The Hobbit
The Hobbit: The Battle of the Five Armies manages to impress critics.Facebook/The Hobbit

"The Hobbit: The Battle of the Five Armies" has opened to positive reviews. Critics have been all praises for director Peter Jackson's effort at transforming JRR Tolkien's fantasy novel into an epic adventure film trilogy.

Some reviewers are expecting the film to be a blockbuster, others believe that it may not be a box office hit but will surely garner a few Oscars.

The cast members of the third outing in the series include Ian McKellen, Martin Freeman, Richard Armitage, Evangeline Lilly, Lee Pace, Luke Evans, Benedict Cumberbatch and James Nesbitt.

The film, which is scheduled to release on 17 December, is co-written by Jackson, Guillermo del Toro, Fran Walsh and Philippa Boyens. It will be distributed by Warner Bros.

Read the Review Round-up of "The Hobbit: The Battle of the Five Armies" below:

Variety

Intermittently, "The Battle of the Five Armies" takes time out to catch us up on the whereabouts of old Gandalf. This is the least episodic and digressive of the "Hobbit" films, and the one that shows the least evidence of the elaborate patchwork Jackson and his co-screenwriters have done in order to transform the slender "Hobbit" narrative into something that might rival "Lord of the Rings" for sheer breadth and depth. While that effort has ultimately proved only partly successful, it's easier now to see the entire "Hobbit" project as a labor of love on Jackson's part, rather than a descent into crass box-office opportunism.

The Guardian

"The Hobbit: The Battle of the Five Armies" promises to be the New Zealand director's final excursion into Tolkien territory, and for that some praise is due, for staying the course if nothing else. While "The Battle of the Five Armies" is unlikely to repeat the Oscar sweep that greeted the conclusion of Jackson's first Tolkien trilogy, in truth it is just as enjoyable as each of the five films that came before it.
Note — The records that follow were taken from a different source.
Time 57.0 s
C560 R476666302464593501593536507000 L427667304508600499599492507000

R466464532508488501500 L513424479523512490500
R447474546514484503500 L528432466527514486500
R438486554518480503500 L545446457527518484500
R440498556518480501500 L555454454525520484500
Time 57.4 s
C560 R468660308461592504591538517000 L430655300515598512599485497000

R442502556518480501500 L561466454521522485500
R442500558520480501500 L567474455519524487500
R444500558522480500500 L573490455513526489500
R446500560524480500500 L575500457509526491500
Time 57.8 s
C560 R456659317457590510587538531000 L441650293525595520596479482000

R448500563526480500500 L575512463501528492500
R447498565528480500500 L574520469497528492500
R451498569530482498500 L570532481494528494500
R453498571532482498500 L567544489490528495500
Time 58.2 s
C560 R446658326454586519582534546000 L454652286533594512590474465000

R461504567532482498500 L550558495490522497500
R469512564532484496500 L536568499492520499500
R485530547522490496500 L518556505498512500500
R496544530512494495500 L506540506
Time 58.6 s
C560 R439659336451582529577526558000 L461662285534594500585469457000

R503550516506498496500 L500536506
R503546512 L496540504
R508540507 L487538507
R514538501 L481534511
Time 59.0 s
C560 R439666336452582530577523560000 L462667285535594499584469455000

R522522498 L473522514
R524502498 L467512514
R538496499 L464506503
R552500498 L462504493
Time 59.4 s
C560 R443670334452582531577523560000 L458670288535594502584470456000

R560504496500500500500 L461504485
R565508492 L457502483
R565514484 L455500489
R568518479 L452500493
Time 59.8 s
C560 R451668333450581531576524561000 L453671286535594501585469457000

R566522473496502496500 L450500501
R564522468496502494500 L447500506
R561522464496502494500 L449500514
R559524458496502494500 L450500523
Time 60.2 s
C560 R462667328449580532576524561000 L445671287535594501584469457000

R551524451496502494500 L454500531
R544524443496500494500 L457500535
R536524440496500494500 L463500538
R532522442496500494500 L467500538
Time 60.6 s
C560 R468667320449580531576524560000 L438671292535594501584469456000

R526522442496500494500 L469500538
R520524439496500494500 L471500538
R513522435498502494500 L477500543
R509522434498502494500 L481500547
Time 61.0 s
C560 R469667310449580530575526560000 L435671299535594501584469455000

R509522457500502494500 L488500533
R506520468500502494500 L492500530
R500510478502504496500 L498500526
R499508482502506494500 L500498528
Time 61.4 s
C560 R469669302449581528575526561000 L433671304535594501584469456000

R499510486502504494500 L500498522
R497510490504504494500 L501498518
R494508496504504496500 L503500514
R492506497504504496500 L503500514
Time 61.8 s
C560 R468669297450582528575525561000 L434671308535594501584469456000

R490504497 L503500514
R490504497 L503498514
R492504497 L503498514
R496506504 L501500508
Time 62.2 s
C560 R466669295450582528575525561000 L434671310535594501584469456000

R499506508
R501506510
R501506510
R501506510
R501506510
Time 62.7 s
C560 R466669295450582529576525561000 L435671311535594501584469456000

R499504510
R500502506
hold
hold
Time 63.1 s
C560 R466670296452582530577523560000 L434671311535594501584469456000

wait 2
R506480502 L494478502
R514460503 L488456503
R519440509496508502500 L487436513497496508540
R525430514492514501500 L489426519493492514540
Jackson may or may not be resigned to the fact that, unless something very dramatic emerges, they will be his principal cinematic legacy – his pre-Rings eccentricity having been thoroughly eclipsed – but at least he can take a bit of time off. He's earned it.

The Hollywood Reporter

"The Hobbit: The Battle of the Five Armies" lives up to its mayhem potential by making maximum use of modern technology to create an abundant smorgasbord of wildly varied and sometimes mordantly amusing combat; this is an out-and-out war film, with gobs of trimmings. The film's multitude of teenage boy satisfactions, not to mention its position as Jackson's presumed swan song to this defining stage of his career, leaves no doubt that the Warner Bros. release will rake in the $1 billion worldwide that each of its predecessors' did.

The Telegraph

It's a series of stomping footnotes in search of a climax. In terms of story so far, it ends virtually when it starts – with super-peeved dragon Smaug (Benedict Cumberbatch) raining down fiery destruction on the pitiful residents of Laketown, and facing the last-ditch heroism of an archer called Bard (Luke Evans). Everything else is scraps, in both senses.